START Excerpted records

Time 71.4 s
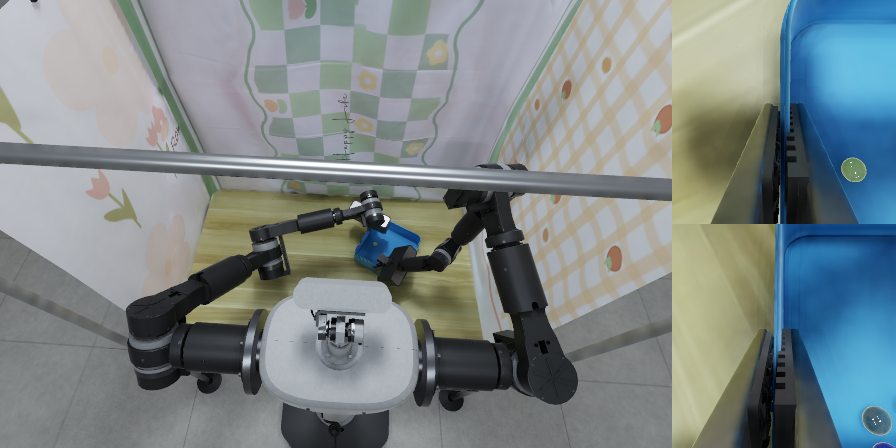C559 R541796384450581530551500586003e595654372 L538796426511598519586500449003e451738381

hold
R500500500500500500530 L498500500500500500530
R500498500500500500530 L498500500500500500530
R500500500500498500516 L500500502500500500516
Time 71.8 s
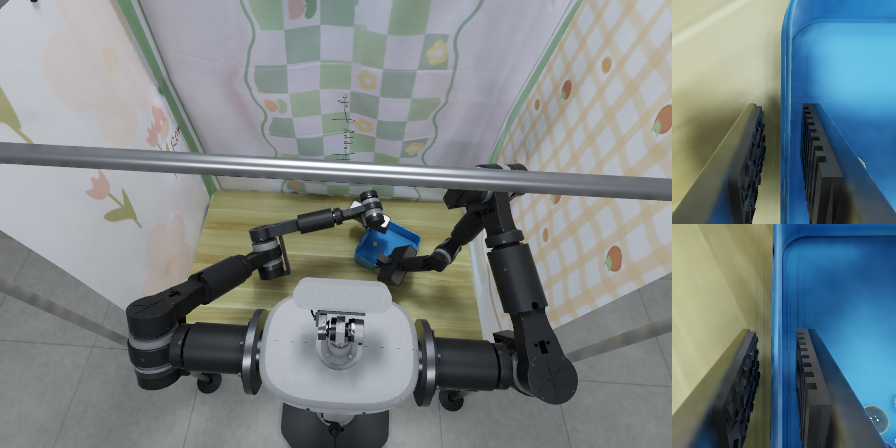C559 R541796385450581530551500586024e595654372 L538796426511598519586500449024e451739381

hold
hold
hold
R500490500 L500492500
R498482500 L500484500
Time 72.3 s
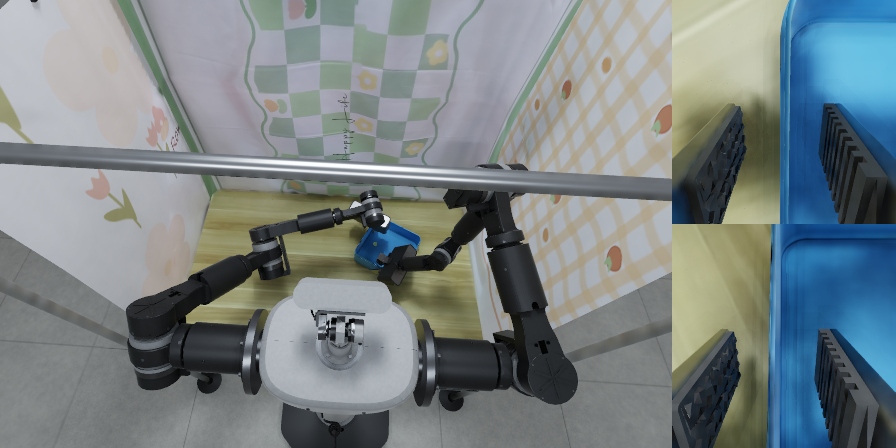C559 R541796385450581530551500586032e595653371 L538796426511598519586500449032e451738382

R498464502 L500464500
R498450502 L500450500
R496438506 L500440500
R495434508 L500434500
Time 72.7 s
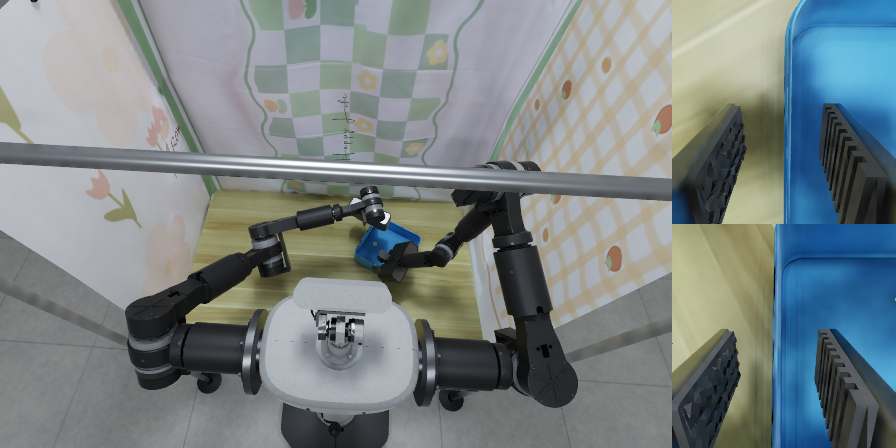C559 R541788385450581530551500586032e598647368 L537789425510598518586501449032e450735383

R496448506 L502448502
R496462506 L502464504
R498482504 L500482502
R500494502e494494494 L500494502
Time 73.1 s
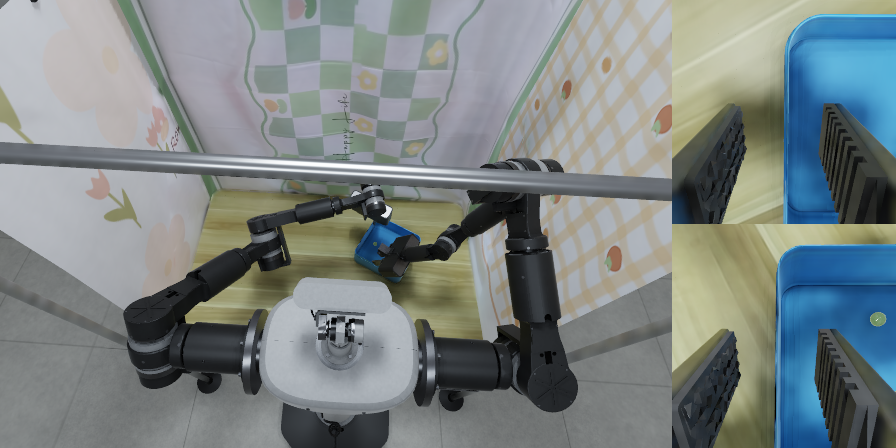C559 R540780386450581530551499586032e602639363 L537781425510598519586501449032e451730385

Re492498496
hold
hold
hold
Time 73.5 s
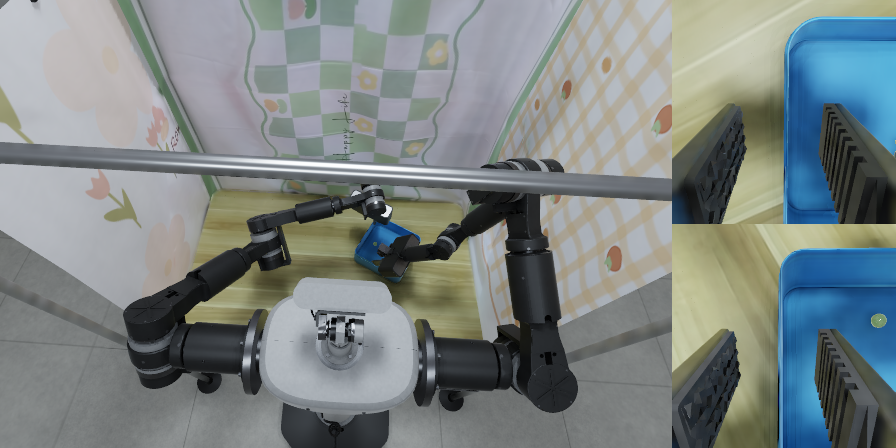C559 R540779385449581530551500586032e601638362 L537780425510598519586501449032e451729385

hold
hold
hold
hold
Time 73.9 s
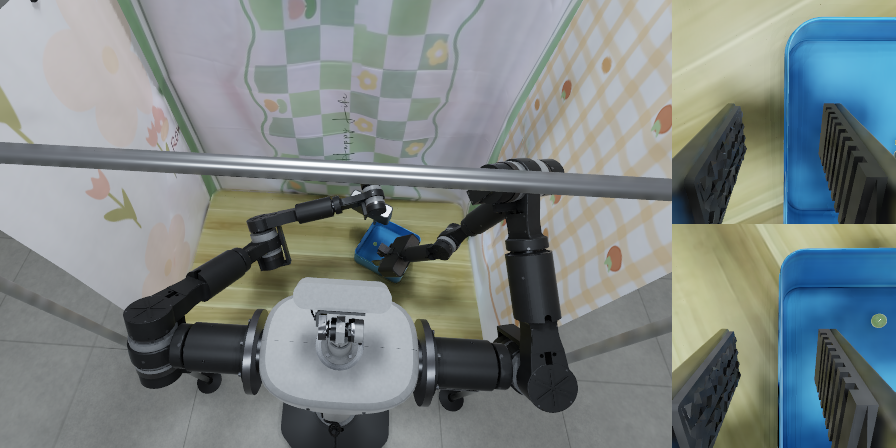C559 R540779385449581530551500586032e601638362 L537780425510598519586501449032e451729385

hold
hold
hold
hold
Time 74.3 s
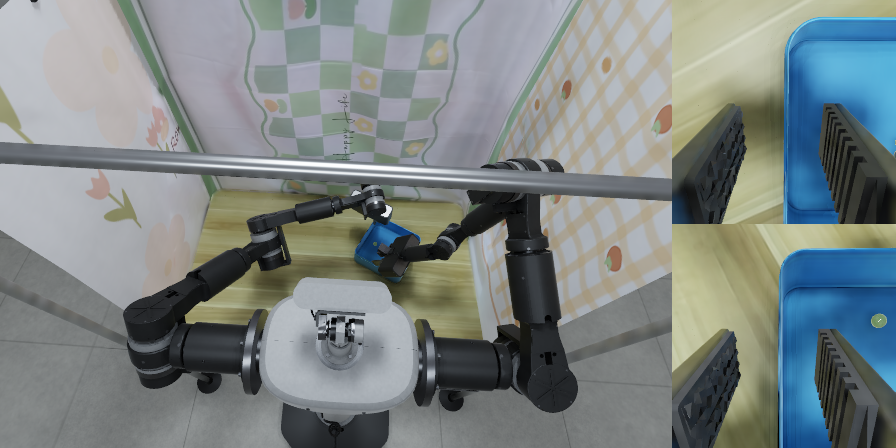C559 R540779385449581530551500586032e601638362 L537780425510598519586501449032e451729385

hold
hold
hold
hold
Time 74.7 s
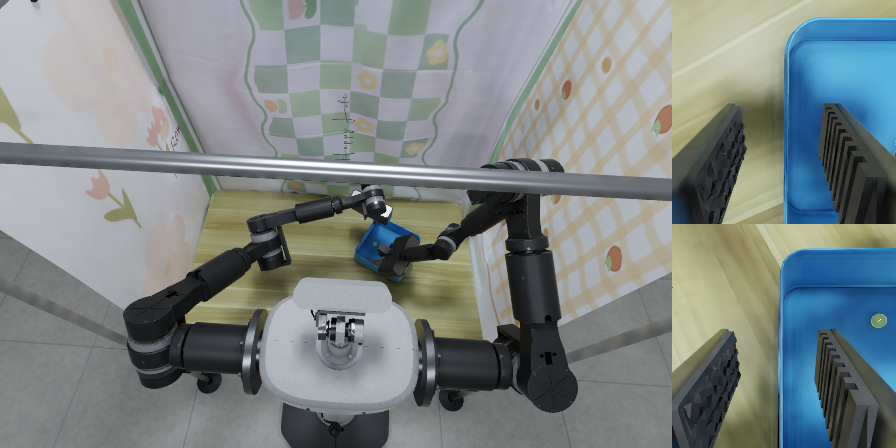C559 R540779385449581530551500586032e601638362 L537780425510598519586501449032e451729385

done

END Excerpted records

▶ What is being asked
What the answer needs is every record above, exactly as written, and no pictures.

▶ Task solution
Time 71.4 s
C559 R541796384450581530551500586003e595654372 L538796426511598519586500449003e451738381

hold
R500500500500500500530 L498500500500500500530
R500498500500500500530 L498500500500500500530
R500500500500498500516 L500500502500500500516
Time 71.8 s
C559 R541796385450581530551500586024e595654372 L538796426511598519586500449024e451739381

hold
hold
hold
R500490500 L500492500
R498482500 L500484500
Time 72.3 s
C559 R541796385450581530551500586032e595653371 L538796426511598519586500449032e451738382

R498464502 L500464500
R498450502 L500450500
R496438506 L500440500
R495434508 L500434500
Time 72.7 s
C559 R541788385450581530551500586032e598647368 L537789425510598518586501449032e450735383

R496448506 L502448502
R496462506 L502464504
R498482504 L500482502
R500494502e494494494 L500494502
Time 73.1 s
C559 R540780386450581530551499586032e602639363 L537781425510598519586501449032e451730385

Re492498496
hold
hold
hold
Time 73.5 s
C559 R540779385449581530551500586032e601638362 L537780425510598519586501449032e451729385

hold
hold
hold
hold
Time 73.9 s
C559 R540779385449581530551500586032e601638362 L537780425510598519586501449032e451729385

hold
hold
hold
hold
Time 74.3 s
C559 R540779385449581530551500586032e601638362 L537780425510598519586501449032e451729385

hold
hold
hold
hold
Time 74.7 s
C559 R540779385449581530551500586032e601638362 L537780425510598519586501449032e451729385

done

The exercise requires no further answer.